Tesseract OCR
Download & Install Tesseract
Visit the Tesseract at UB Mannheim
Select the tesseract-ocr-w64-setup-v5.3.x.exe (64 bit) file to download the Tesseract executable installer
Once downloaded, open the executable file and follow the installation prompts
Make sure you have installed the tesseract-64bit in C:\Program Files\Tesseract-OCR
Trained Data Files (Languages)
You can download the .traineddata file for the language you need and place it in Tesseract OCR installation directory C:\Program Files\Tesseract-OCR\tessdata\[here]
(this should be the same as where the tessdata directory is installed)

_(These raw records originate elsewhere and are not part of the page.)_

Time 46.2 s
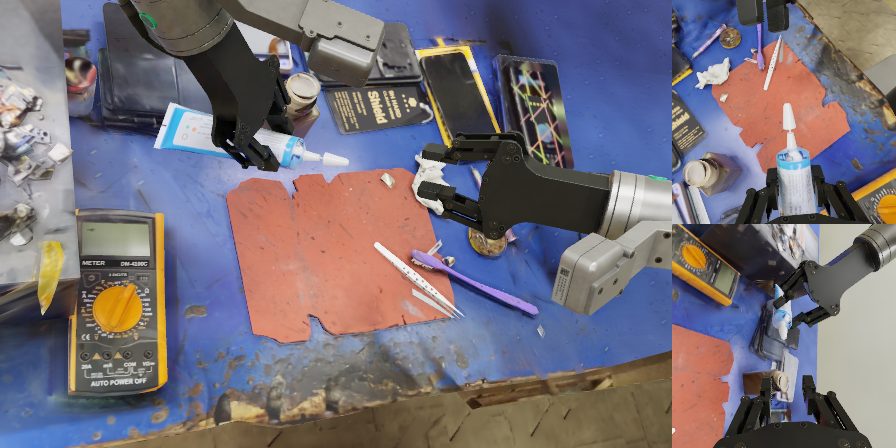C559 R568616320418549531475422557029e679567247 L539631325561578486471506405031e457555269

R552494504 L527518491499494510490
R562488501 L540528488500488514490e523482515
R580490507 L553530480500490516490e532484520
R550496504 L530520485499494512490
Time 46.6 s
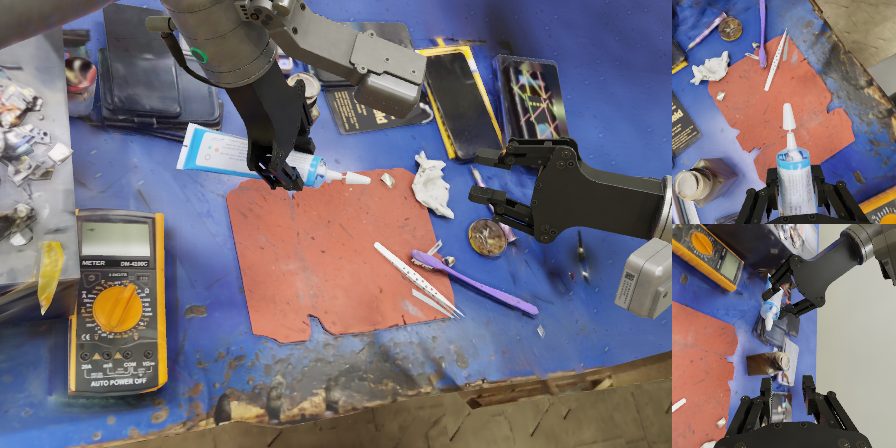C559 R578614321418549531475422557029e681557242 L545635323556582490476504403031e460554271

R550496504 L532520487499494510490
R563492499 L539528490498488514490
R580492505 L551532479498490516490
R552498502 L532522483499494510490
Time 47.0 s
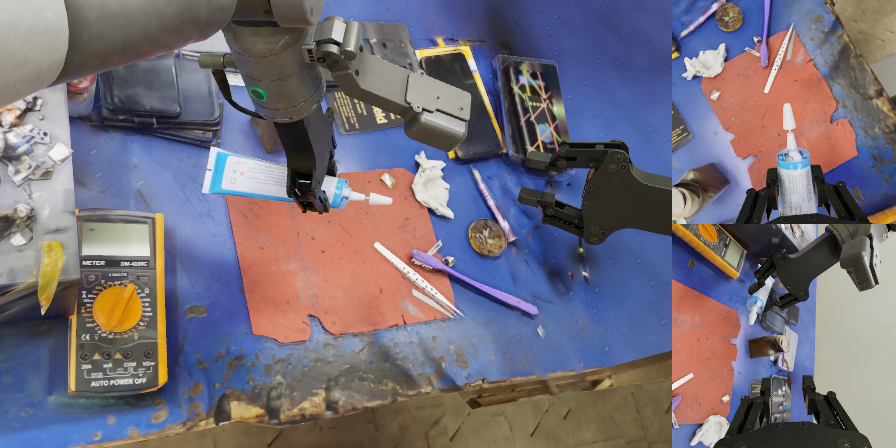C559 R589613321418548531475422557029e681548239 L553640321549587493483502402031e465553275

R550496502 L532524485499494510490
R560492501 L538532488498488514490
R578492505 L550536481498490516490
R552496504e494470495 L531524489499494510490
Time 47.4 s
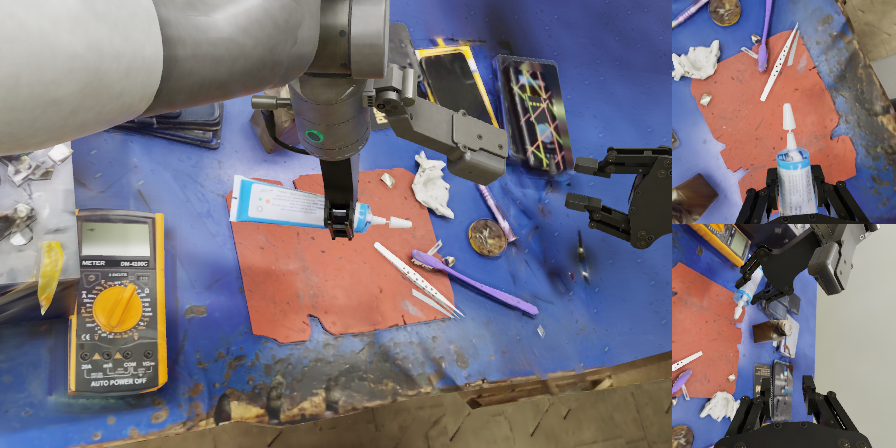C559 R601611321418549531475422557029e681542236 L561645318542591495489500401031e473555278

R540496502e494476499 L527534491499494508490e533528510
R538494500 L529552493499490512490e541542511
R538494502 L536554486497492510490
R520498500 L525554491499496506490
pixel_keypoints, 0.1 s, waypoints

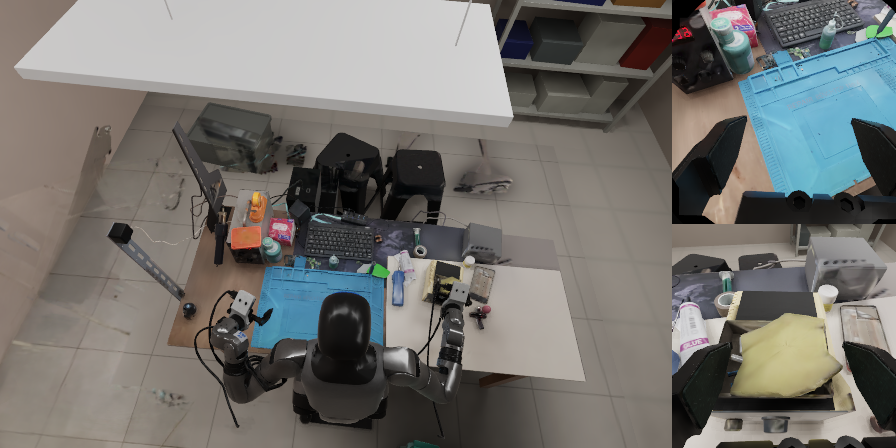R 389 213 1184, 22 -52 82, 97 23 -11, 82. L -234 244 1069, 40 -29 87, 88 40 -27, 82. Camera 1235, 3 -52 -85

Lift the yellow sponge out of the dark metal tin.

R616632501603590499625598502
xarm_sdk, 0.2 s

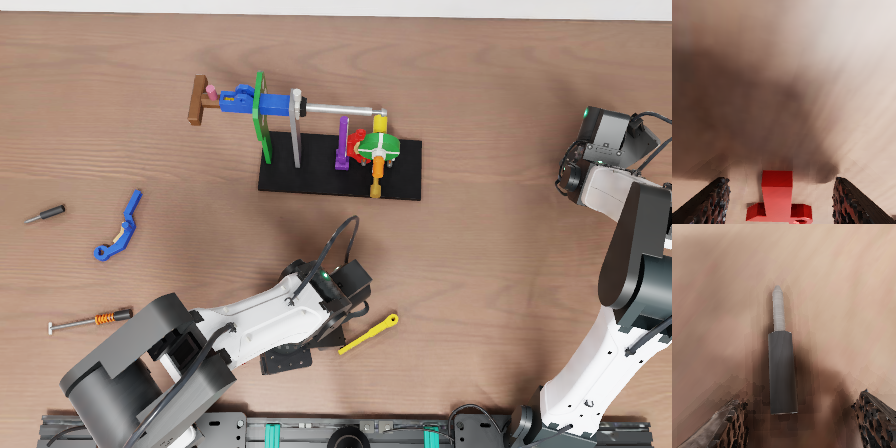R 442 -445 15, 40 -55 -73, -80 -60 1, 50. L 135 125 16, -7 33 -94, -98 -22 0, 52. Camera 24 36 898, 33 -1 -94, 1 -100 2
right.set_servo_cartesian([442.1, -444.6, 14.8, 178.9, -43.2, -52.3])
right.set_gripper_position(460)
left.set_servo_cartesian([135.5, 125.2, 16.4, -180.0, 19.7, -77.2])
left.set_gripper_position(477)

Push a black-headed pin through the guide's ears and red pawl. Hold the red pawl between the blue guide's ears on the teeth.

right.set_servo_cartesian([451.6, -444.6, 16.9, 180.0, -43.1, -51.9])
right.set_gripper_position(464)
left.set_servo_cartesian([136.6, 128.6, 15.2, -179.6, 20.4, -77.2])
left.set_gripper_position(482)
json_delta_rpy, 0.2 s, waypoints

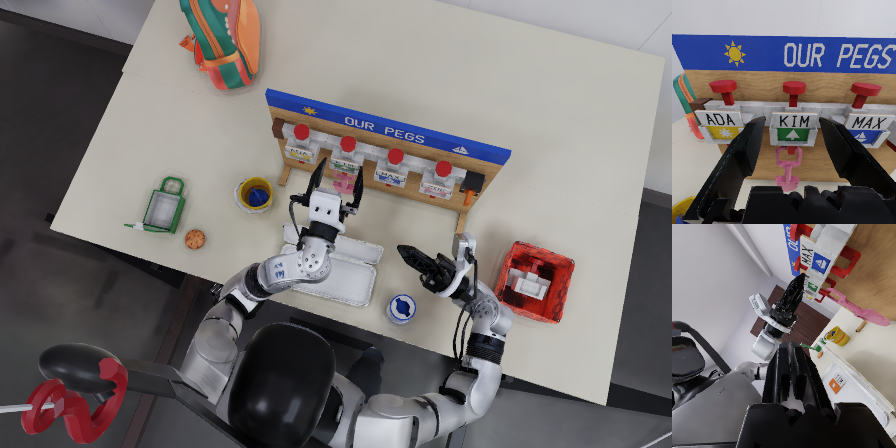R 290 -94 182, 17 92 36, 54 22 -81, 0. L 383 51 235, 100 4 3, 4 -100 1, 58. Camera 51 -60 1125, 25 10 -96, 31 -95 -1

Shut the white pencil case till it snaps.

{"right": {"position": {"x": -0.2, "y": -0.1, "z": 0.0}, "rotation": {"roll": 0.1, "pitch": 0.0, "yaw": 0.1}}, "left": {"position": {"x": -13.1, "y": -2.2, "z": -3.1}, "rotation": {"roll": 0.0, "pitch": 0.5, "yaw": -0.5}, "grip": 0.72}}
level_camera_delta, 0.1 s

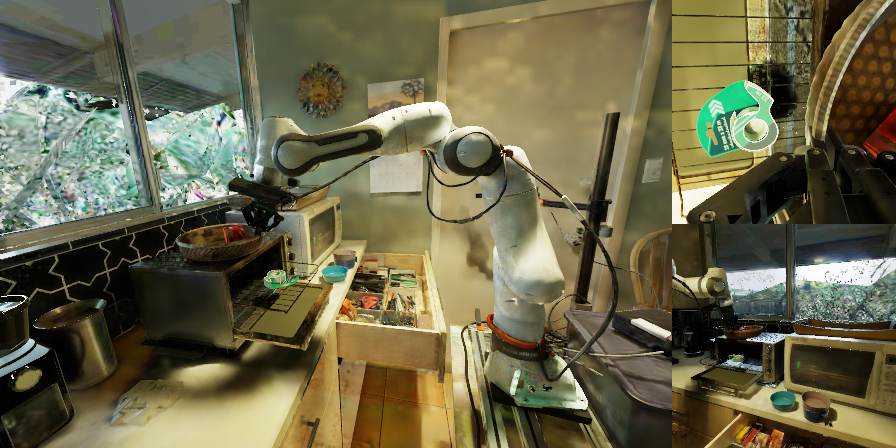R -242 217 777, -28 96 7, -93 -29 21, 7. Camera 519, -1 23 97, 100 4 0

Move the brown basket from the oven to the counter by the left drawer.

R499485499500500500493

tessdata https://github.com/tesseract-ocr/tessdata Speed : Faster than tessdata-best Accuracy : Slightly less accurate than tessdata-best
tessdata-best
(Recommended for video games)https://github.com/tesseract-ocr/tessdata_best Speed : Slowest Accuracy : Most accurate
tessdata-fast https://github.com/tesseract-ocr/tessdata_fast Speed : Fastest Accuracy : Least accurate
Page Segmentation Modes
The PSM allows you to select a segmentation method dependent on your particular image and the environment in which it was captured
1
Orientation and script detection (OSD) only.
2
Automatic page segmentation with OSD.
3
Automatic page segmentation, but no OSD, or OCR. (not implemented)
4
Fully automatic page segmentation, but no OSD. (Default)
5
Assume a single column of text of variable sizes.
6
Assume a single uniform block of vertically aligned text.
7
Assume a single uniform block of text.
8
Treat the image as a single text line.
9
Treat the image as a single word.
10
Treat the image as a single word in a circle.
11
Treat the image as a single character.
12
Sparse text. Find as much text as possible in no particular order.
13
Sparse text with OSD.
14
Raw line. Treat the image as a single text line, bypassing hacks that are Tesseract-specific.